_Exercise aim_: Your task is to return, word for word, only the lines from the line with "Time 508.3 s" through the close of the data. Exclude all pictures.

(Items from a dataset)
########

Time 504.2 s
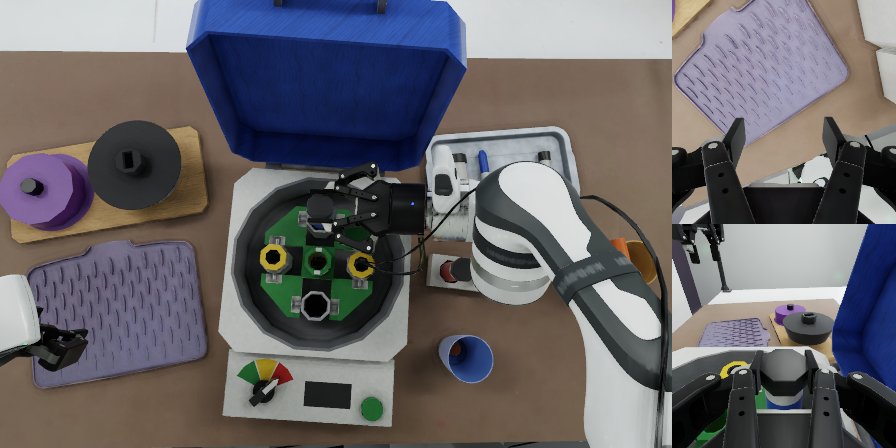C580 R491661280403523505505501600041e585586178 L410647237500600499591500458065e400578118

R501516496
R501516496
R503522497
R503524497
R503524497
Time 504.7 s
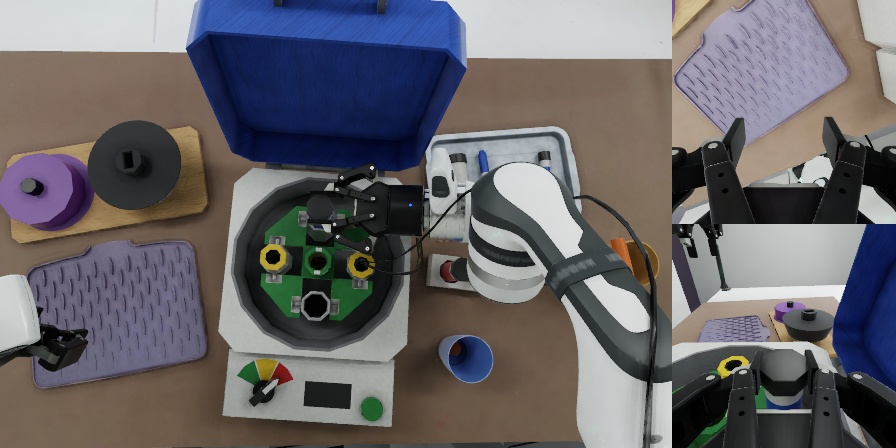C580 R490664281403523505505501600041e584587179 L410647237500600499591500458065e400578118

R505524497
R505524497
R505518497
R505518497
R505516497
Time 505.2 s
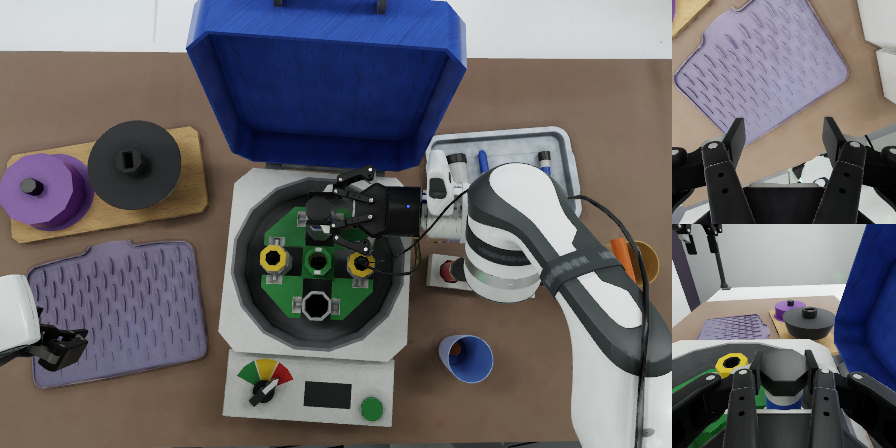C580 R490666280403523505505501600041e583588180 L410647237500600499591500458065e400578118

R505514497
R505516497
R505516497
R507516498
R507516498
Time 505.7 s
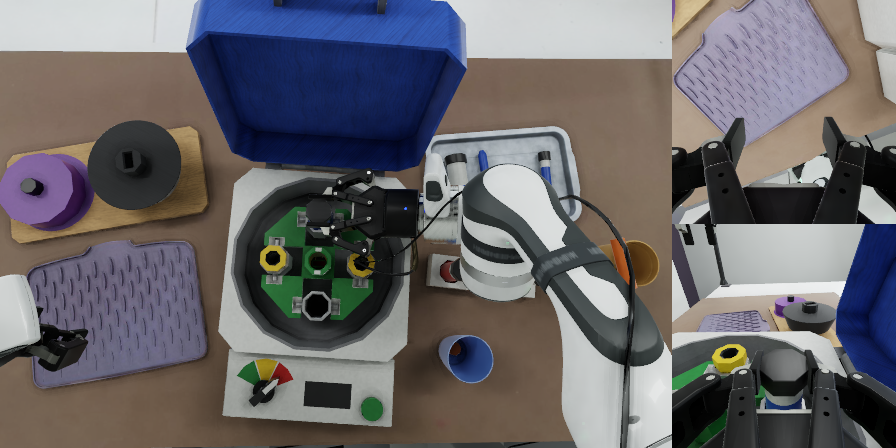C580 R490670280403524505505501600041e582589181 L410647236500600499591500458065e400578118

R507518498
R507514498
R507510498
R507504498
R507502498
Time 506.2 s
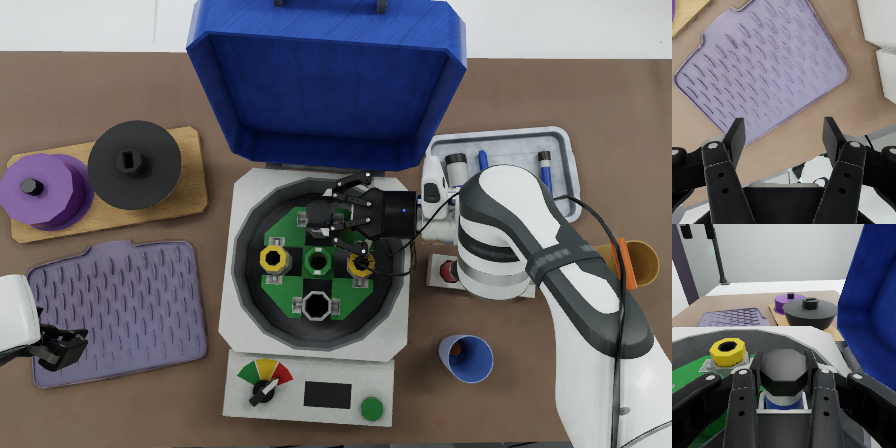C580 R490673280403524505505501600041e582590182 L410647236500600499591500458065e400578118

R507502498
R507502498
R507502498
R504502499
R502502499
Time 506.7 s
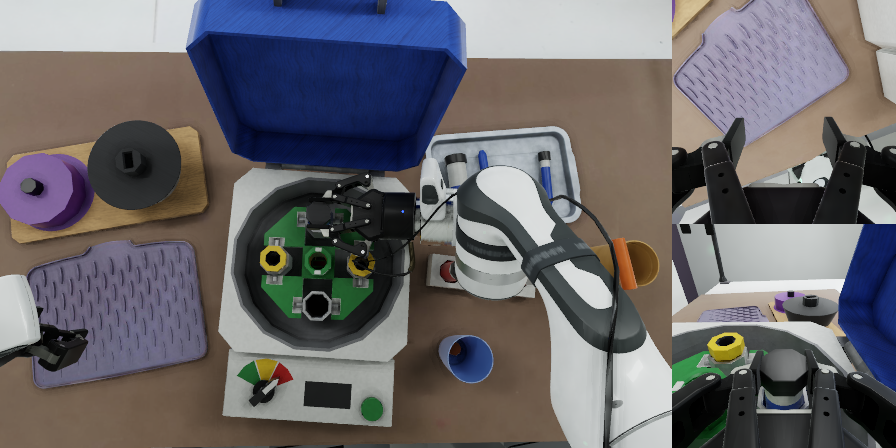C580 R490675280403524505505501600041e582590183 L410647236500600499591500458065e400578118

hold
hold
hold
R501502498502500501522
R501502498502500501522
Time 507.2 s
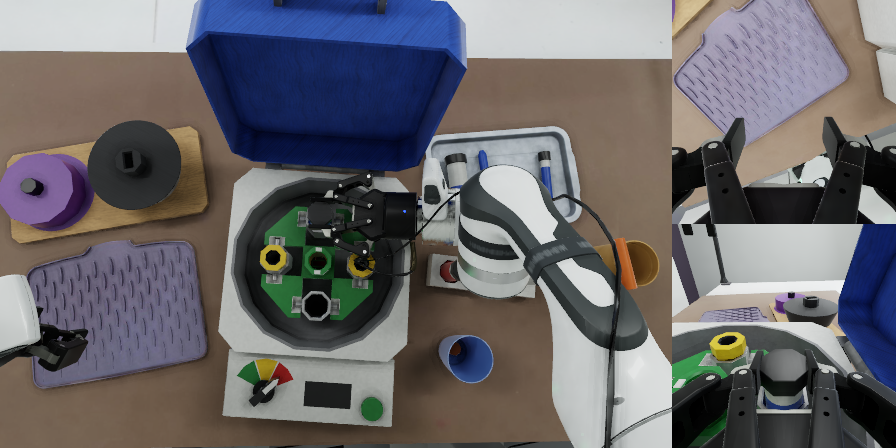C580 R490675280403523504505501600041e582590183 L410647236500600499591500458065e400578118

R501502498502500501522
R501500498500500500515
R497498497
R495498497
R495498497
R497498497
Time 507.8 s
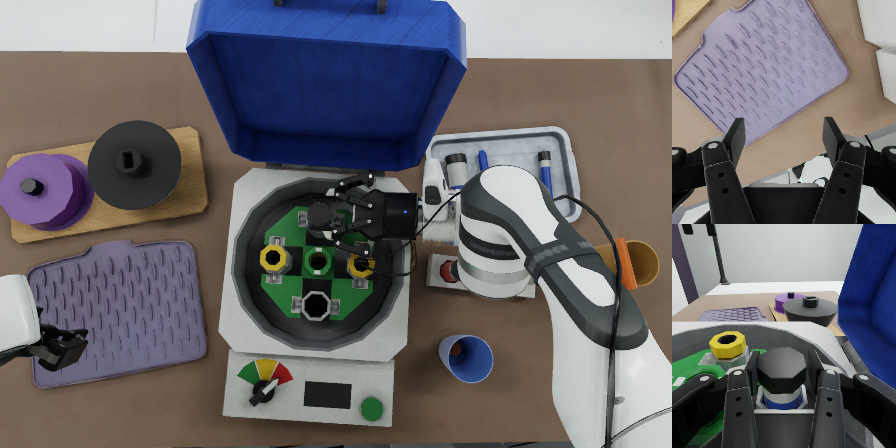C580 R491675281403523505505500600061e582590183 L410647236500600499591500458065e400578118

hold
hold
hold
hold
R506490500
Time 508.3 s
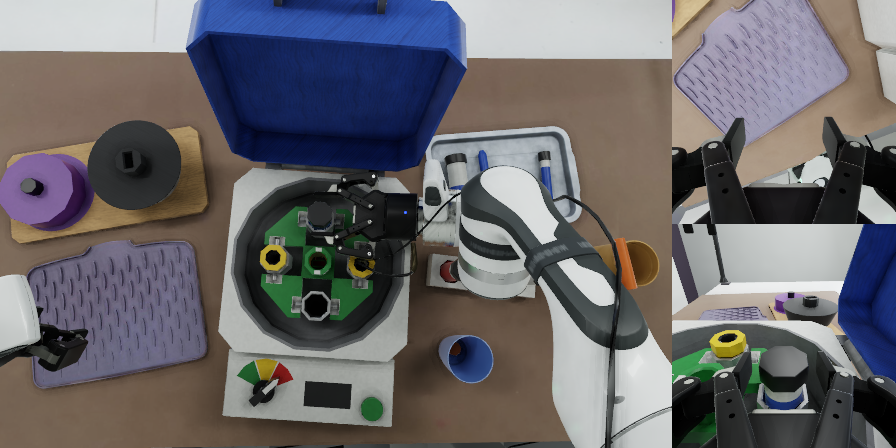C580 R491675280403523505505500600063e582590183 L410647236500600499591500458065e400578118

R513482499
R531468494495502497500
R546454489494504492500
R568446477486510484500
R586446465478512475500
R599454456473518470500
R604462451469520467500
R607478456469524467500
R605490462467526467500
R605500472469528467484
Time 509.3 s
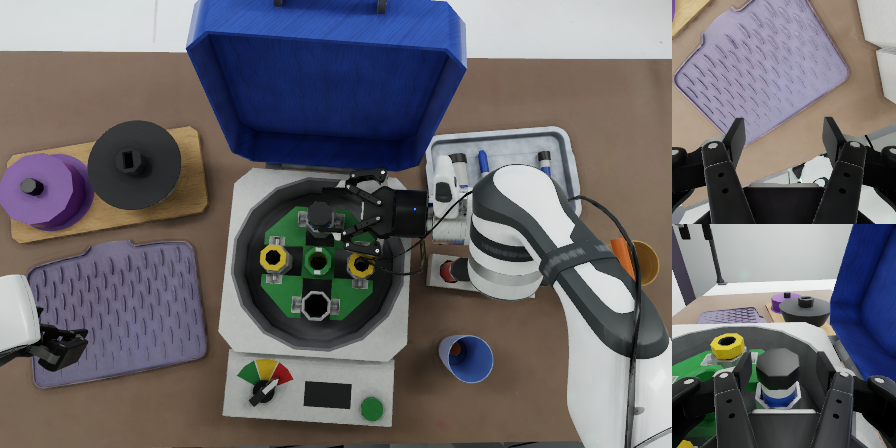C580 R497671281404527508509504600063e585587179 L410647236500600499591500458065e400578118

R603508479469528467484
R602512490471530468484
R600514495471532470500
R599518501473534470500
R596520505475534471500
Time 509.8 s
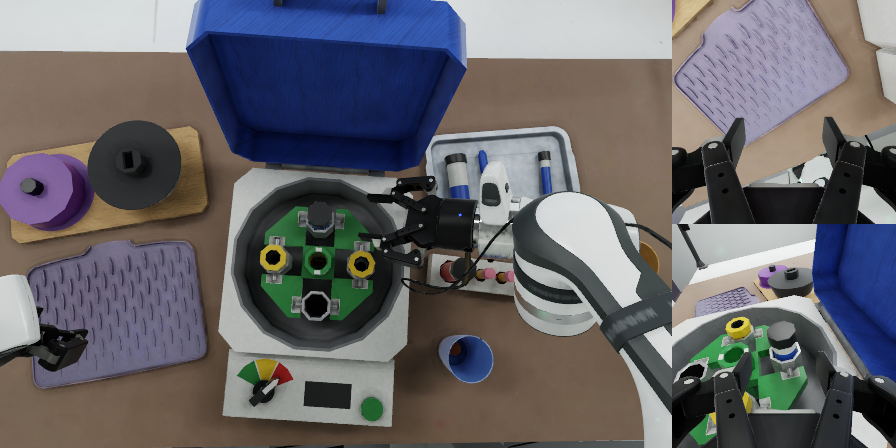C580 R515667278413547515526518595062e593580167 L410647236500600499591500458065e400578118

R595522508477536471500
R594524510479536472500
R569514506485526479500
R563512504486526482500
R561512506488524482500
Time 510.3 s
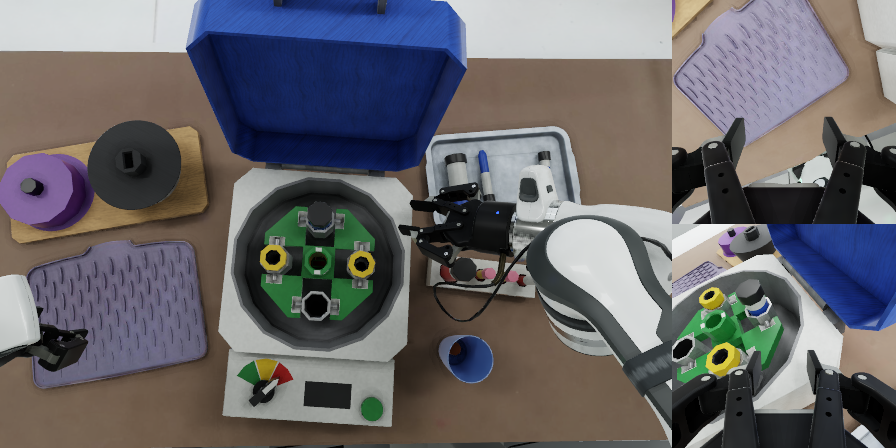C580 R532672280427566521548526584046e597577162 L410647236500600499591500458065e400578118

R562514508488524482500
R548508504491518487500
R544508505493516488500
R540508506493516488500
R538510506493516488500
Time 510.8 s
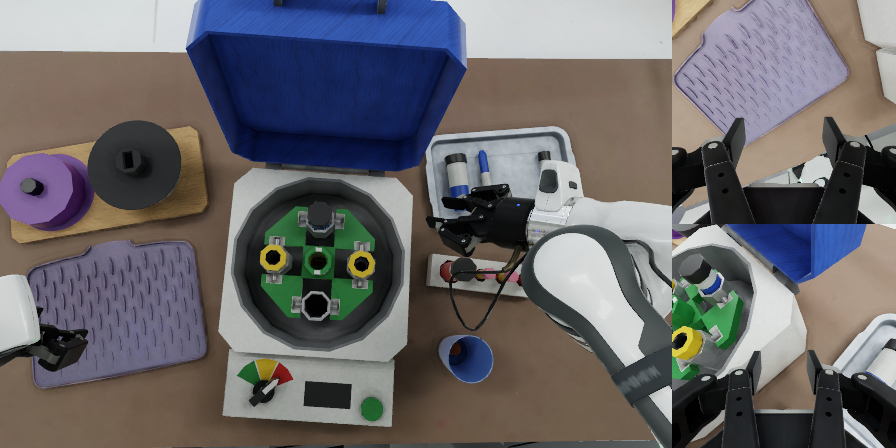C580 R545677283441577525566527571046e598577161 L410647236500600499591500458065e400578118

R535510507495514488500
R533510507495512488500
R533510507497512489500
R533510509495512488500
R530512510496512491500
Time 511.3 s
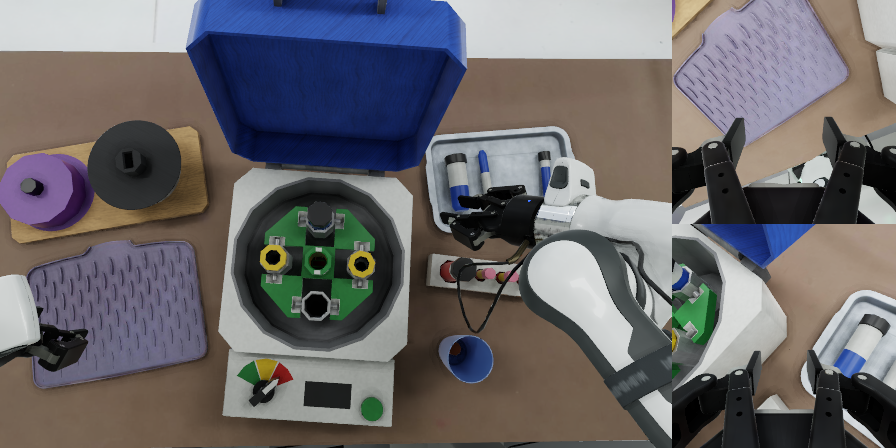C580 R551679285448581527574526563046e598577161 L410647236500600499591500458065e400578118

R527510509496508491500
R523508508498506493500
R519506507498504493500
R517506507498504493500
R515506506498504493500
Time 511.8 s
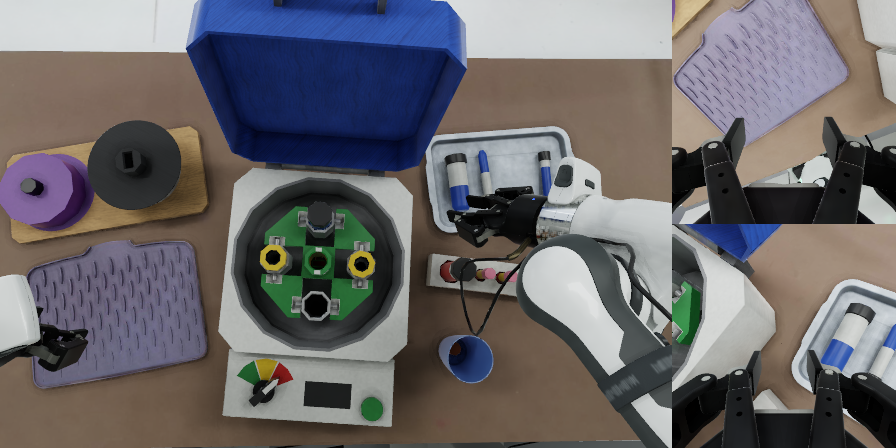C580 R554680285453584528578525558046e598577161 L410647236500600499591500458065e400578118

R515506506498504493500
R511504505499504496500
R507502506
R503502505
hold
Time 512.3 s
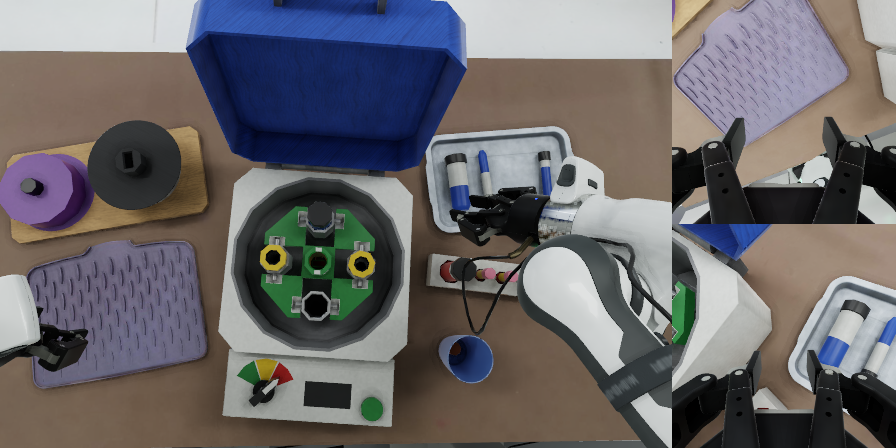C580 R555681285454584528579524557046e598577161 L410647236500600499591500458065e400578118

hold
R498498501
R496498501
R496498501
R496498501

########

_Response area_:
Time 508.3 s
C580 R491675280403523505505500600063e582590183 L410647236500600499591500458065e400578118

R513482499
R531468494495502497500
R546454489494504492500
R568446477486510484500
R586446465478512475500
R599454456473518470500
R604462451469520467500
R607478456469524467500
R605490462467526467500
R605500472469528467484
Time 509.3 s
C580 R497671281404527508509504600063e585587179 L410647236500600499591500458065e400578118

R603508479469528467484
R602512490471530468484
R600514495471532470500
R599518501473534470500
R596520505475534471500
Time 509.8 s
C580 R515667278413547515526518595062e593580167 L410647236500600499591500458065e400578118

R595522508477536471500
R594524510479536472500
R569514506485526479500
R563512504486526482500
R561512506488524482500
Time 510.3 s
C580 R532672280427566521548526584046e597577162 L410647236500600499591500458065e400578118

R562514508488524482500
R548508504491518487500
R544508505493516488500
R540508506493516488500
R538510506493516488500
Time 510.8 s
C580 R545677283441577525566527571046e598577161 L410647236500600499591500458065e400578118

R535510507495514488500
R533510507495512488500
R533510507497512489500
R533510509495512488500
R530512510496512491500
Time 511.3 s
C580 R551679285448581527574526563046e598577161 L410647236500600499591500458065e400578118

R527510509496508491500
R523508508498506493500
R519506507498504493500
R517506507498504493500
R515506506498504493500
Time 511.8 s
C580 R554680285453584528578525558046e598577161 L410647236500600499591500458065e400578118

R515506506498504493500
R511504505499504496500
R507502506
R503502505
hold
Time 512.3 s
C580 R555681285454584528579524557046e598577161 L410647236500600499591500458065e400578118

hold
R498498501
R496498501
R496498501
R496498501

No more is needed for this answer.